The Product is as Good as the Process.
Looking at the scrutiny report ordered by the Supreme Court during the petition, one will not fail to observe two items that would cast doubt on 2017 elections – which the supreme Court ruled to be marred by irregularities and illegalities. That, as the Court ordered the electoral body to allow READ ONLY access to its servers, so as to ascertain that the logs provided actually originated from the said servers, the electoral body was unable to comply. That, as the Court ordered for the GPRS location of KIEMS kits be provided at the time of sending scanned form 34A’s to ascertain the locations at sending, the electoral body was unable to comply. The same form 34A’s that the electoral body was trying to figure out where they were – way after declaring the results. The same forms the lawyers ended up battling in Courts which were legal, and which should ‘pass as legal’

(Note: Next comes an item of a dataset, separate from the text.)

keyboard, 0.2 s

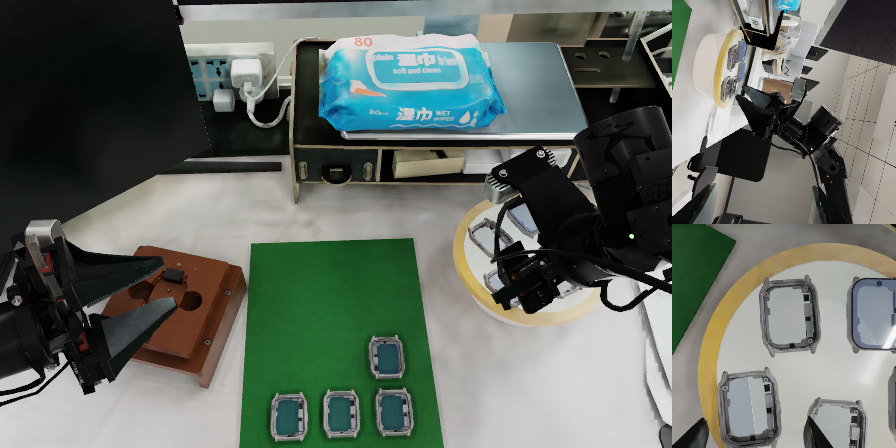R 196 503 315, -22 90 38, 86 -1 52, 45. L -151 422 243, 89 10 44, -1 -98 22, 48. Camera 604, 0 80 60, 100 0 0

From the onset of the petition, the petitioners didn’t focus on trying to demonstrate that Uhuru was rigged in, or that Raila was rigged out – the focus was trying to get the Court to answer the question, “Was the electoral process legal or not?” To which the Court answered that electoral body ‘failed, neglected or refused to conduct the presidential election in a manner consistent with the dictates of the Constitution and inter alia the Elections Act….” A change of tact to traditional petitions which rarely see the light of day.

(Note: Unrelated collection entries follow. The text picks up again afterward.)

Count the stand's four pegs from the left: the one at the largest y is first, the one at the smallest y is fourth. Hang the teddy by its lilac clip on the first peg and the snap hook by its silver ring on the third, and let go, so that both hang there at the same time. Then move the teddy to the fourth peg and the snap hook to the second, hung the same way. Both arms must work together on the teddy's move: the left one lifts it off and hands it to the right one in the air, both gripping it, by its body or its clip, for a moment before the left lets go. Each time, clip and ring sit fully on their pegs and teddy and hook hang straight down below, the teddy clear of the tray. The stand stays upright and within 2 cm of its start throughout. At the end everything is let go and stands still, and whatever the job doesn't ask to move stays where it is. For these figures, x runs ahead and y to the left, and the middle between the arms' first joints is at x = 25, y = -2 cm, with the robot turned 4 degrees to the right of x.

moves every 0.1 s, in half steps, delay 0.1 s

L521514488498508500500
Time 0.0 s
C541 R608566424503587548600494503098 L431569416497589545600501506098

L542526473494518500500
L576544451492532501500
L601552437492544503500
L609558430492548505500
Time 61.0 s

Back to The International Community.
Immediately the lead European Observer Mission arrived in Kenya, the first statement made was in relation to prospects of violence. So, throughout the election process, it seemed, that they would focus most of their efforts in trying to persuade the opposition not to react to anything. They were ready to let anything go – as long as the opposition didn’t react. This, to an extent in which they didn’t observe the actual violence taking place. The obsession was on citizen versus citizen form of violence – which never took place. Instead, only poor citizens were meted with police brute violence to the extent of infant ones, as little as six (6) Month old baby losing its life.
This begging the question, was the exercise meant to observe a democratic process, or just influence – through their posture – whatever outcome? This bearing in mind interest that lead observers and their Countries of origin also have with respect to the African Country being observed.
Having been actively engaged in civic engagement and education, especially to young people of my age during this election period, I can confirm that young people in Kenya were and still are, not ready to fight each other irrespective of their political divide. They claim that they are too hungry to do so, and they would really want to be done with this election process as fast. Majority are not much obsessed with who wins the presidency (apart from a few sycophants here and there) – but the obsession with a sizeable majority is that the election be free, fair and credible regardless of who wins.
Kenyans are very assertive politically, and one of the reasons young people from both political divides are interested in a credible process, is because they know too well that it is only a credible process that will one day make a son or daughter of a peasant farmer -who doesn’t come from the current crop of moneyed elites – President.
And that credible process begins now – thanks to Chief Justice David Maraga.